La educación diferenciada, dice, desarrolla mejor la personalidad. Ellas maduran biológica y psíquicamente antes y por lo tanto requieren una atención especial. En la secundaria tienden a tener un mejor rendimiento y esto provoca la frustración de sus compañeros.

La escuela diferenciada, añade, mejora los procesos de socialización y supera los estereotipos de género. En los centros mixtos, en cambio, los chicos les pierden el respeto a sus compañeras. También el modelo segregado favorece el rendimiento académico porque los alumnos se concentran más y obtienen mejores resultados, resume este educador.

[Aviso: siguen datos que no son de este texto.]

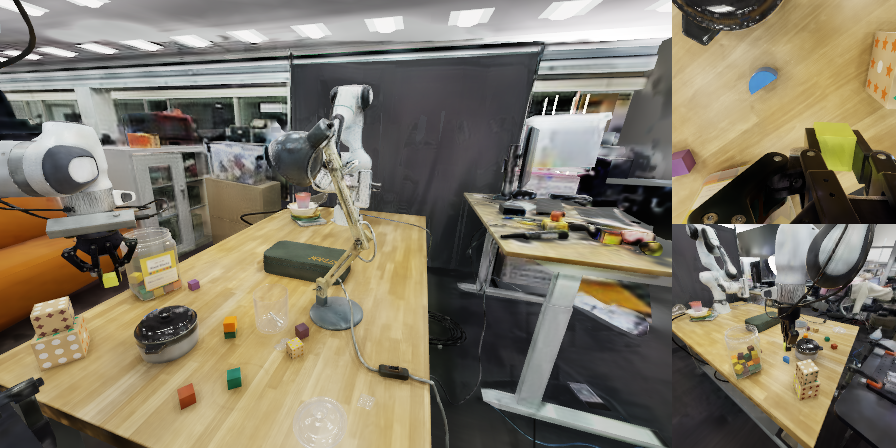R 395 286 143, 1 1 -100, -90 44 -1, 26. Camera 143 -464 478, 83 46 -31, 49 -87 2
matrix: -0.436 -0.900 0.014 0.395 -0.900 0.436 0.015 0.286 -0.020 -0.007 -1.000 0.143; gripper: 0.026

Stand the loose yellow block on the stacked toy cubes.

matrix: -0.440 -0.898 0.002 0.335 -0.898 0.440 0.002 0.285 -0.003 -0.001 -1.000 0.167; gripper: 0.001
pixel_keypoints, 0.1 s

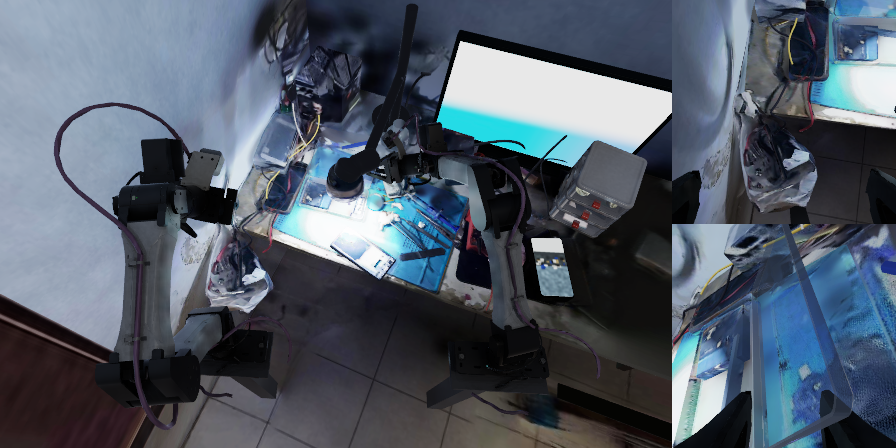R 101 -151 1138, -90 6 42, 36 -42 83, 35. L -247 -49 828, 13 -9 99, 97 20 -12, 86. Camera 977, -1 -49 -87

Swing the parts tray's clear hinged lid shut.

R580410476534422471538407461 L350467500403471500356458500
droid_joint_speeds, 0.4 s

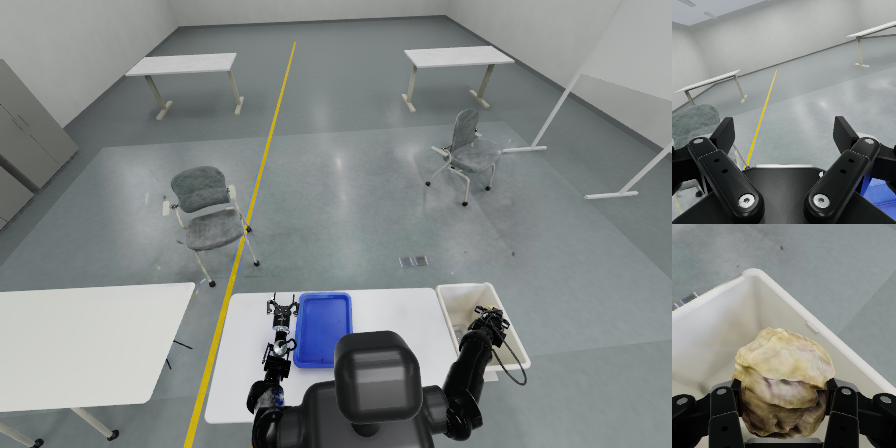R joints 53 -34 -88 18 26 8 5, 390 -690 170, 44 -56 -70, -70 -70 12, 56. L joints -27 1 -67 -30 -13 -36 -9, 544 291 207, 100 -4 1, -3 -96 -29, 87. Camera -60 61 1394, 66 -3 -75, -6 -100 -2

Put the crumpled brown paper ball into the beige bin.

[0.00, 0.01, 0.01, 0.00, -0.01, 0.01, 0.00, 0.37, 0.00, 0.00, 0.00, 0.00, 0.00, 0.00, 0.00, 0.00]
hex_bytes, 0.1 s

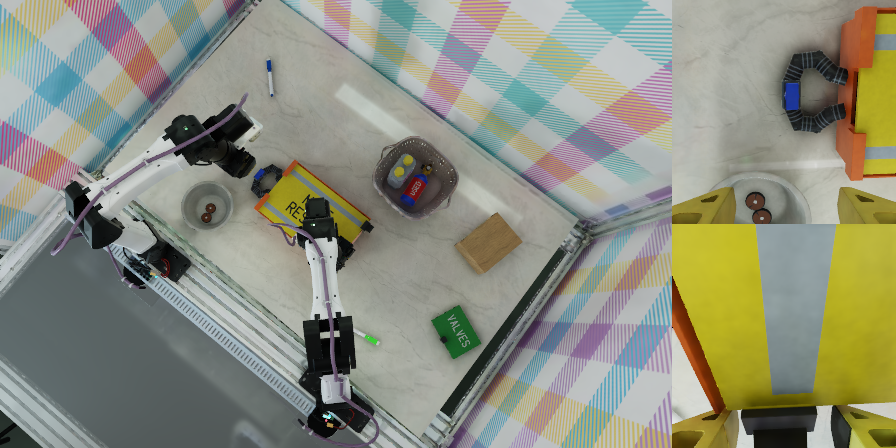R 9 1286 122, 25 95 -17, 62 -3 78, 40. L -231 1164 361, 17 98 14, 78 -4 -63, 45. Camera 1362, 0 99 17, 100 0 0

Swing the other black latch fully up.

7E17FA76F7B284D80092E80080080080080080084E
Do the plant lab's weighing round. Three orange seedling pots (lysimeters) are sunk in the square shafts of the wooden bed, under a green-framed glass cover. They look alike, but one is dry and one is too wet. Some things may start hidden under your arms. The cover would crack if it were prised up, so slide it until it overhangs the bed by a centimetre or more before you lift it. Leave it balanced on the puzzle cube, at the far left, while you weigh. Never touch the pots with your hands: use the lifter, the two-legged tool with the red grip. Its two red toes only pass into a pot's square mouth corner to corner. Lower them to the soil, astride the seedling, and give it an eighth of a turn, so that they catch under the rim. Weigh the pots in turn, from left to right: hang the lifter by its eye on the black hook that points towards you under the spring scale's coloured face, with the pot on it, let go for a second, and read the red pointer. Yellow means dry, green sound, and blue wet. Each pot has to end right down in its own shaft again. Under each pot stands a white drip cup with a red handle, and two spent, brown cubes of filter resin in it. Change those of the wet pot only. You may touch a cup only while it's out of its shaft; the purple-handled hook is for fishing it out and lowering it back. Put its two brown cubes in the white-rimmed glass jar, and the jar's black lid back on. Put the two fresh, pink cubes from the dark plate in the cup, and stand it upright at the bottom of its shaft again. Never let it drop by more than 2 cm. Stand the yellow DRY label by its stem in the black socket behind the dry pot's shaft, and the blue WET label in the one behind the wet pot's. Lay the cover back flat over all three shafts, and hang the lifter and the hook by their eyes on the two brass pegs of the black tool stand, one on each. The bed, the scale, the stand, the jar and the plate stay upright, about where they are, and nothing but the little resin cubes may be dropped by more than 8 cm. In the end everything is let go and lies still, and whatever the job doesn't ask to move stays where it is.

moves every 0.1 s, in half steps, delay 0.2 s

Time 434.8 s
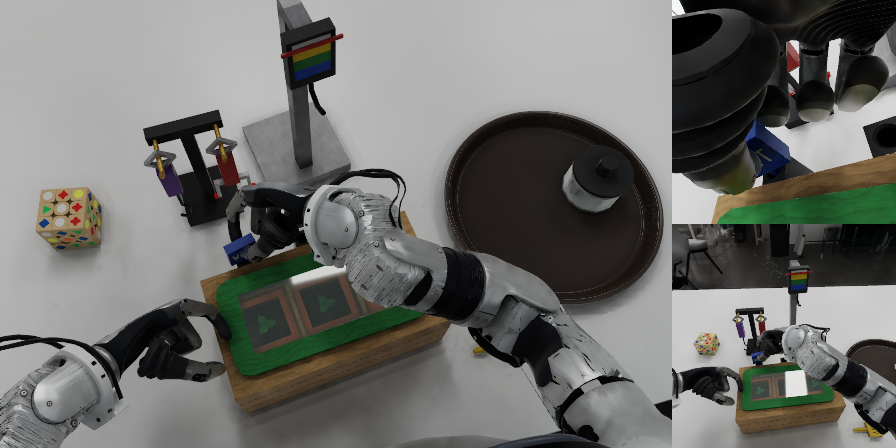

¿Seguir el modelo de la coeducación o segregar? ¿Unir o separar? Mientras los expertos en educación discuten cuál es la conveniencia de un modelo o de otro, el timbre que anuncia el fin del recreo en el patio del kinder del Liceo Javier suena. Erick y Nicté se levantan de la mano para formarse antes de entrar al aula, sonríen despreocupados. ¿A quién le importan tantas discrepancias?